Cody Garrett and Sean Mullaney: 'For Most Americans, You're Going to Pay Less Tax in Retirement'
By Morningstar, Inc.
Key Concepts
- Early retirement is increasingly common, defined as retirement before age 65.
- Tax planning is a crucial, interconnected series of decisions in early retirement, focusing on when income is taken, not just how much.
- Recent changes to RMD rules and tax laws have significantly altered conventional wisdom regarding retirement tax planning.
- Roth conversions are most advantageous during specific “golden years” (66-69) and less so before or after, depending on individual circumstances.
- Accurate assumptions are paramount when using retirement projection tools.
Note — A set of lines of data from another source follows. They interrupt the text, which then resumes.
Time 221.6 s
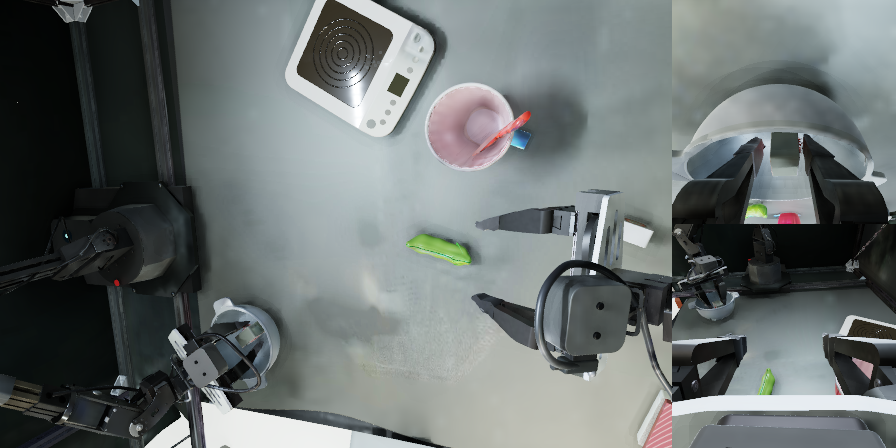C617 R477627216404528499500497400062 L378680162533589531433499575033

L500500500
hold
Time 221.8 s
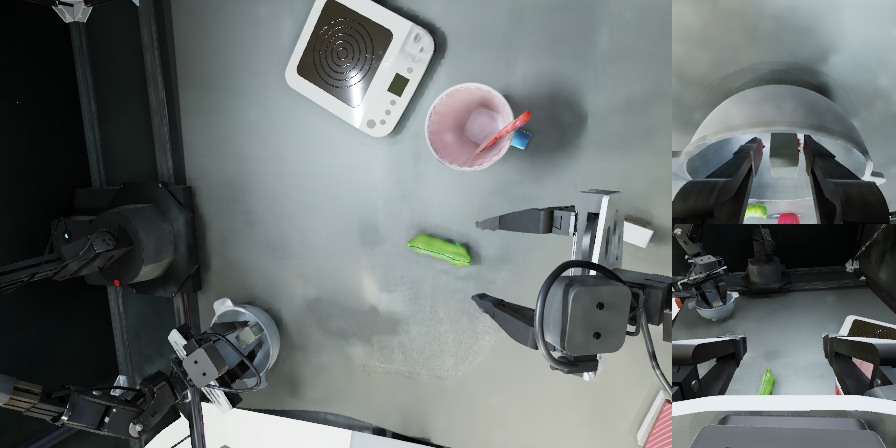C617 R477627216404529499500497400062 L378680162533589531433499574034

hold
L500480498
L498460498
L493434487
Defining Early Retirement & Planning Fundamentals
The authors define “early retirement” as retiring before Medicare eligibility (age 65), noting that approximately 70% of Americans retire before 65, with an average retirement age around 62. Early retirees are often high earners and savers, frequently identifying with the Financial Independence (FI) movement, but not necessarily to an extreme degree. While the 4% rule (spending 4% of portfolio value annually, requiring 25x annual expenses saved) is a useful starting point, it shouldn’t be treated as rigid, and variable income sources like Social Security should be incorporated. Tools like Firecal and Projection Lab are recommended for sophisticated modeling, while caution is advised against relying on Monte Carlo simulations with unrealistically high success rates. A central tenet is strategic drawdown planning before considering Roth conversions, coupled with asset location – placing bonds in tax-deferred accounts (traditional 401ks/IRAs) and equities in taxable accounts. Spending from taxable accounts first can mitigate sequence of returns risk and allow for tax-loss harvesting.
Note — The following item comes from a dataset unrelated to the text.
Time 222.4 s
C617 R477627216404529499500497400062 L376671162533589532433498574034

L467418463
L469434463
Debunking Tax Fears & RMD Reassessment
The speakers challenge “fear-based narratives” surrounding retirement taxes, arguing that the assumption of inevitably rising tax rates is flawed. They point to recent tax cuts for retirees, regardless of political party, and the political incentives to maintain favorable tax treatment for the large 50+ voting bloc. Key principles include paying tax when tax rates are lower, understanding the progressive tax system, and prioritizing tax-advantaged accounts. Recent changes have made Required Minimum Distributions (RMDs) less burdensome than previously thought, including lower tax rates, a higher standard deduction, a revised RMD table, and a delayed RMD start date (age 75 for those born in 1960 or later). RMDs are now viewed as requiring converting assets into taxable income, not necessarily spending the funds.
The Evolving Landscape of RMDs & Roth Conversions
The 2017 tax cuts significantly lowered the tax burden on RMDs, a change often overlooked. The 2022 revision of RMD tables reduced RMD amounts by roughly 7%, and delaying the start date to age 75 (for those born in 1960 or later) effectively cancels four to five years of RMDs. RMDs are now considered a “self-correcting problem” as each withdrawal reduces the account balance and subsequent RMD amounts. Roth conversions are generally not advantageous during years when individuals rely on the Affordable Care Act (ACA) Premium Tax Credit due to double taxation. The years between 66 and 69 are considered optimal for Roth conversions, offering the benefit of delaying Social Security, no RMD requirements, and a high standard deduction. Once Social Security is claimed, Roth conversions become less appealing, and their need diminishes after RMDs begin.
Tools & Resources for Tax Planning
Several tools are available for retirement tax planning. DIY options include Dinkytown.net (tax calculators), Balden (long-term projections), and Prolana (detailed Excel-based planning). Professional tools used by financial advisors include Holista Plan, e-Money, RightCapital, and MoneyGuidePro. However, the speakers emphasize that the accuracy of any projection software is entirely dependent on the quality of the underlying assumptions.
Conclusion
Effective tax planning for early retirement requires a rational, data-driven approach that moves beyond fear-based narratives. Recent changes to RMD rules and tax laws necessitate a reassessment of conventional wisdom. Strategic timing of Roth conversions, particularly during the “golden years” of 66-69, is crucial. Ultimately, understanding the interconnectedness of tax planning decisions, utilizing available tools, and prioritizing accurate assumptions are key to maximizing tax efficiency and achieving a successful early retirement.